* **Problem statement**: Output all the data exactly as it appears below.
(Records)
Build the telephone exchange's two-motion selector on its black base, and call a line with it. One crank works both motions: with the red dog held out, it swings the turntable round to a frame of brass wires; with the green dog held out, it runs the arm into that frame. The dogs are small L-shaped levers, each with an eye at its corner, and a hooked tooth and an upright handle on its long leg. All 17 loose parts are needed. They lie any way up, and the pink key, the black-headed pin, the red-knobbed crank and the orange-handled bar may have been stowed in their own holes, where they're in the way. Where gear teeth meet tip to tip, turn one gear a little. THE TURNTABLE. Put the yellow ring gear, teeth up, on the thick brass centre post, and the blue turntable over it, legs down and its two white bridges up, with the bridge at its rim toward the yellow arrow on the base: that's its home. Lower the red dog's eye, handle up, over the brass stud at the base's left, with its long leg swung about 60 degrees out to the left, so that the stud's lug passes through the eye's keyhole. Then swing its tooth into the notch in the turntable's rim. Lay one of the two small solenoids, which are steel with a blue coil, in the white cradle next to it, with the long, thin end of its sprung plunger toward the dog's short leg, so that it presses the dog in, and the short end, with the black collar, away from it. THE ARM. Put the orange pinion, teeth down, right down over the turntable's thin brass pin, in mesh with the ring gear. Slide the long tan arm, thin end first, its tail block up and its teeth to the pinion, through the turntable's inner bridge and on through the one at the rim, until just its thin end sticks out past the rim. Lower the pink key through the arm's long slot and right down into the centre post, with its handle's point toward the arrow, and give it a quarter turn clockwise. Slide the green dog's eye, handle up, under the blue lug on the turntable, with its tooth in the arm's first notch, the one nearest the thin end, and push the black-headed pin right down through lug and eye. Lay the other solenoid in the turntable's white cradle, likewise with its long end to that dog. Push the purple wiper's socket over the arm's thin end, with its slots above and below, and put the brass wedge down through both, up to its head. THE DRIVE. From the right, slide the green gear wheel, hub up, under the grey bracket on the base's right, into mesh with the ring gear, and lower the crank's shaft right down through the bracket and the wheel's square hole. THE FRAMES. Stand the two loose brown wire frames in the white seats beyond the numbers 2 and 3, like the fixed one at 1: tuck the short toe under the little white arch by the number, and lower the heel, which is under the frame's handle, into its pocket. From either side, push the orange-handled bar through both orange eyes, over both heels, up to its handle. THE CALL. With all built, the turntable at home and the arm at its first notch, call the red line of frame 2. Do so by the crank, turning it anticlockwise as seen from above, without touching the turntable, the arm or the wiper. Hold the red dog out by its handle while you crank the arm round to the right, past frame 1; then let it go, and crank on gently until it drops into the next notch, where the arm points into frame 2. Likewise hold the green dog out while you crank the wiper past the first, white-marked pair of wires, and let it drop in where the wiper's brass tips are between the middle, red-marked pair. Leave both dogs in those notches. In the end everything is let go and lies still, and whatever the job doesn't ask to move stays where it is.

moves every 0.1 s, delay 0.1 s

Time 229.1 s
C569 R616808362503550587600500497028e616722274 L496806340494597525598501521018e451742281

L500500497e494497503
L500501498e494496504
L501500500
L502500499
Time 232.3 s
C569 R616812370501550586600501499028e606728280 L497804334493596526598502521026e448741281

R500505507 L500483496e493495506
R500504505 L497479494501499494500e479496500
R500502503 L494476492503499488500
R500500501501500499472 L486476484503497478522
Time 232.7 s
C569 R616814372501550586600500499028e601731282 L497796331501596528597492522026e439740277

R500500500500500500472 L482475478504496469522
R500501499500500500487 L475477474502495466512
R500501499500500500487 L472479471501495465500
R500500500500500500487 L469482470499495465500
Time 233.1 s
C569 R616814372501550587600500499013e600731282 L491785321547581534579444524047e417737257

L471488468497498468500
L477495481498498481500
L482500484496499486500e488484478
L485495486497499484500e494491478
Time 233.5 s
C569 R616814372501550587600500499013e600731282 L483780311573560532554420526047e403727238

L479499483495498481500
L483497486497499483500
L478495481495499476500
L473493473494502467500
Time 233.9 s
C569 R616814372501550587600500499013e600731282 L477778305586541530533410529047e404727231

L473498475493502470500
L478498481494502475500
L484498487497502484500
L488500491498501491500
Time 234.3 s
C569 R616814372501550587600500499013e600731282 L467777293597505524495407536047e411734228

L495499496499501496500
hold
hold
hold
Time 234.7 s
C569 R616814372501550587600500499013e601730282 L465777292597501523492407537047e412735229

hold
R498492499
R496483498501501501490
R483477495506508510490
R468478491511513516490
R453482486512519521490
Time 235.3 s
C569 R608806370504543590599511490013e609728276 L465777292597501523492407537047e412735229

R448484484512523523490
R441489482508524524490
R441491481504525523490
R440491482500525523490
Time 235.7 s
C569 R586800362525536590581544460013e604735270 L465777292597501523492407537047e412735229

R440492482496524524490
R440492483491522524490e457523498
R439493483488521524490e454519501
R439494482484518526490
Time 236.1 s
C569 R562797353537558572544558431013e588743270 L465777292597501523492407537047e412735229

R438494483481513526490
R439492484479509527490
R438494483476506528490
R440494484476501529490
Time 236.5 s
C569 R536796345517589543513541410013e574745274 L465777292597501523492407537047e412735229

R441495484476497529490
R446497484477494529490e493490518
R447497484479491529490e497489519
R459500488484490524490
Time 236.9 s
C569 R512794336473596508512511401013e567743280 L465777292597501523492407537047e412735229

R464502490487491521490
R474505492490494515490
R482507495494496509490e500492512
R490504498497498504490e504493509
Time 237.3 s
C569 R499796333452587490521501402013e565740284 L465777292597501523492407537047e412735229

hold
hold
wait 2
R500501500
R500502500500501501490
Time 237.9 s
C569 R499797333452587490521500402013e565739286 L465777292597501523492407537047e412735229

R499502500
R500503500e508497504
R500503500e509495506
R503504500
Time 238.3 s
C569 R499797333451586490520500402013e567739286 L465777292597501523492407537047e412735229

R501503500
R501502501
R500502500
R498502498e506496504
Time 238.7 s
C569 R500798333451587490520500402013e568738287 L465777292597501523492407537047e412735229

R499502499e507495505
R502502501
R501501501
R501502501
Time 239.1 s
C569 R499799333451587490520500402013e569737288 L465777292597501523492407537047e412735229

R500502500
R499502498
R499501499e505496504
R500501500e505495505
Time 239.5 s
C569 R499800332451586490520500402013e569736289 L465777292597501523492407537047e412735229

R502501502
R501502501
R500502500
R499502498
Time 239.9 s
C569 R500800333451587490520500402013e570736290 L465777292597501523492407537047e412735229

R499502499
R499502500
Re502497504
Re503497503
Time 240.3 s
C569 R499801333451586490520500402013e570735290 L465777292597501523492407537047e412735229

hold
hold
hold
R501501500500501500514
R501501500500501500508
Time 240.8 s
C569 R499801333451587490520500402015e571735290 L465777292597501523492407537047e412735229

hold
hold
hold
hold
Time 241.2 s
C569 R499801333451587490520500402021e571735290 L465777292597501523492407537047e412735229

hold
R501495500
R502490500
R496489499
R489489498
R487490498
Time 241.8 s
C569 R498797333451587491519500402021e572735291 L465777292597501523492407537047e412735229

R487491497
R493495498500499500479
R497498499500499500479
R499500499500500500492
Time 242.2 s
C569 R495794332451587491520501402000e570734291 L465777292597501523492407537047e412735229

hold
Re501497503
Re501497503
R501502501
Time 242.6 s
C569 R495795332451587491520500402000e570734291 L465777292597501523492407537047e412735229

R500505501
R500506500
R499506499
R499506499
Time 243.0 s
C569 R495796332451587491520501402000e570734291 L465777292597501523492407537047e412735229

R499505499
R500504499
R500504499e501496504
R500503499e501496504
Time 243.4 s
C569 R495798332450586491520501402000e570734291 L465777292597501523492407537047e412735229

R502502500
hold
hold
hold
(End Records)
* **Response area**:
Build the telephone exchange's two-motion selector on its black base, and call a line with it. One crank works both motions: with the red dog held out, it swings the turntable round to a frame of brass wires; with the green dog held out, it runs the arm into that frame. The dogs are small L-shaped levers, each with an eye at its corner, and a hooked tooth and an upright handle on its long leg. All 17 loose parts are needed. They lie any way up, and the pink key, the black-headed pin, the red-knobbed crank and the orange-handled bar may have been stowed in their own holes, where they're in the way. Where gear teeth meet tip to tip, turn one gear a little. THE TURNTABLE. Put the yellow ring gear, teeth up, on the thick brass centre post, and the blue turntable over it, legs down and its two white bridges up, with the bridge at its rim toward the yellow arrow on the base: that's its home. Lower the red dog's eye, handle up, over the brass stud at the base's left, with its long leg swung about 60 degrees out to the left, so that the stud's lug passes through the eye's keyhole. Then swing its tooth into the notch in the turntable's rim. Lay one of the two small solenoids, which are steel with a blue coil, in the white cradle next to it, with the long, thin end of its sprung plunger toward the dog's short leg, so that it presses the dog in, and the short end, with the black collar, away from it. THE ARM. Put the orange pinion, teeth down, right down over the turntable's thin brass pin, in mesh with the ring gear. Slide the long tan arm, thin end first, its tail block up and its teeth to the pinion, through the turntable's inner bridge and on through the one at the rim, until just its thin end sticks out past the rim. Lower the pink key through the arm's long slot and right down into the centre post, with its handle's point toward the arrow, and give it a quarter turn clockwise. Slide the green dog's eye, handle up, under the blue lug on the turntable, with its tooth in the arm's first notch, the one nearest the thin end, and push the black-headed pin right down through lug and eye. Lay the other solenoid in the turntable's white cradle, likewise with its long end to that dog. Push the purple wiper's socket over the arm's thin end, with its slots above and below, and put the brass wedge down through both, up to its head. THE DRIVE. From the right, slide the green gear wheel, hub up, under the grey bracket on the base's right, into mesh with the ring gear, and lower the crank's shaft right down through the bracket and the wheel's square hole. THE FRAMES. Stand the two loose brown wire frames in the white seats beyond the numbers 2 and 3, like the fixed one at 1: tuck the short toe under the little white arch by the number, and lower the heel, which is under the frame's handle, into its pocket. From either side, push the orange-handled bar through both orange eyes, over both heels, up to its handle. THE CALL. With all built, the turntable at home and the arm at its first notch, call the red line of frame 2. Do so by the crank, turning it anticlockwise as seen from above, without touching the turntable, the arm or the wiper. Hold the red dog out by its handle while you crank the arm round to the right, past frame 1; then let it go, and crank on gently until it drops into the next notch, where the arm points into frame 2. Likewise hold the green dog out while you crank the wiper past the first, white-marked pair of wires, and let it drop in where the wiper's brass tips are between the middle, red-marked pair. Leave both dogs in those notches. In the end everything is let go and lies still, and whatever the job doesn't ask to move stays where it is.

moves every 0.1 s, delay 0.1 s

Time 229.1 s
C569 R616808362503550587600500497028e616722274 L496806340494597525598501521018e451742281

L500500497e494497503
L500501498e494496504
L501500500
L502500499
Time 232.3 s
C569 R616812370501550586600501499028e606728280 L497804334493596526598502521026e448741281

R500505507 L500483496e493495506
R500504505 L497479494501499494500e479496500
R500502503 L494476492503499488500
R500500501501500499472 L486476484503497478522
Time 232.7 s
C569 R616814372501550586600500499028e601731282 L497796331501596528597492522026e439740277

R500500500500500500472 L482475478504496469522
R500501499500500500487 L475477474502495466512
R500501499500500500487 L472479471501495465500
R500500500500500500487 L469482470499495465500
Time 233.1 s
C569 R616814372501550587600500499013e600731282 L491785321547581534579444524047e417737257

L471488468497498468500
L477495481498498481500
L482500484496499486500e488484478
L485495486497499484500e494491478
Time 233.5 s
C569 R616814372501550587600500499013e600731282 L483780311573560532554420526047e403727238

L479499483495498481500
L483497486497499483500
L478495481495499476500
L473493473494502467500
Time 233.9 s
C569 R616814372501550587600500499013e600731282 L477778305586541530533410529047e404727231

L473498475493502470500
L478498481494502475500
L484498487497502484500
L488500491498501491500
Time 234.3 s
C569 R616814372501550587600500499013e600731282 L467777293597505524495407536047e411734228

L495499496499501496500
hold
hold
hold
Time 234.7 s
C569 R616814372501550587600500499013e601730282 L465777292597501523492407537047e412735229

hold
R498492499
R496483498501501501490
R483477495506508510490
R468478491511513516490
R453482486512519521490
Time 235.3 s
C569 R608806370504543590599511490013e609728276 L465777292597501523492407537047e412735229

R448484484512523523490
R441489482508524524490
R441491481504525523490
R440491482500525523490
Time 235.7 s
C569 R586800362525536590581544460013e604735270 L465777292597501523492407537047e412735229

R440492482496524524490
R440492483491522524490e457523498
R439493483488521524490e454519501
R439494482484518526490
Time 236.1 s
C569 R562797353537558572544558431013e588743270 L465777292597501523492407537047e412735229

R438494483481513526490
R439492484479509527490
R438494483476506528490
R440494484476501529490
Time 236.5 s
C569 R536796345517589543513541410013e574745274 L465777292597501523492407537047e412735229

R441495484476497529490
R446497484477494529490e493490518
R447497484479491529490e497489519
R459500488484490524490
Time 236.9 s
C569 R512794336473596508512511401013e567743280 L465777292597501523492407537047e412735229

R464502490487491521490
R474505492490494515490
R482507495494496509490e500492512
R490504498497498504490e504493509
Time 237.3 s
C569 R499796333452587490521501402013e565740284 L465777292597501523492407537047e412735229

hold
hold
wait 2
R500501500
R500502500500501501490
Time 237.9 s
C569 R499797333452587490521500402013e565739286 L465777292597501523492407537047e412735229

R499502500
R500503500e508497504
R500503500e509495506
R503504500
Time 238.3 s
C569 R499797333451586490520500402013e567739286 L465777292597501523492407537047e412735229

R501503500
R501502501
R500502500
R498502498e506496504
Time 238.7 s
C569 R500798333451587490520500402013e568738287 L465777292597501523492407537047e412735229

R499502499e507495505
R502502501
R501501501
R501502501
Time 239.1 s
C569 R499799333451587490520500402013e569737288 L465777292597501523492407537047e412735229

R500502500
R499502498
R499501499e505496504
R500501500e505495505
Time 239.5 s
C569 R499800332451586490520500402013e569736289 L465777292597501523492407537047e412735229

R502501502
R501502501
R500502500
R499502498
Time 239.9 s
C569 R500800333451587490520500402013e570736290 L465777292597501523492407537047e412735229

R499502499
R499502500
Re502497504
Re503497503
Time 240.3 s
C569 R499801333451586490520500402013e570735290 L465777292597501523492407537047e412735229

hold
hold
hold
R501501500500501500514
R501501500500501500508
Time 240.8 s
C569 R499801333451587490520500402015e571735290 L465777292597501523492407537047e412735229

hold
hold
hold
hold
Time 241.2 s
C569 R499801333451587490520500402021e571735290 L465777292597501523492407537047e412735229

hold
R501495500
R502490500
R496489499
R489489498
R487490498
Time 241.8 s
C569 R498797333451587491519500402021e572735291 L465777292597501523492407537047e412735229

R487491497
R493495498500499500479
R497498499500499500479
R499500499500500500492
Time 242.2 s
C569 R495794332451587491520501402000e570734291 L465777292597501523492407537047e412735229

hold
Re501497503
Re501497503
R501502501
Time 242.6 s
C569 R495795332451587491520500402000e570734291 L465777292597501523492407537047e412735229

R500505501
R500506500
R499506499
R499506499
Time 243.0 s
C569 R495796332451587491520501402000e570734291 L465777292597501523492407537047e412735229

R499505499
R500504499
R500504499e501496504
R500503499e501496504
Time 243.4 s
C569 R495798332450586491520501402000e570734291 L465777292597501523492407537047e412735229

R502502500
hold
hold
hold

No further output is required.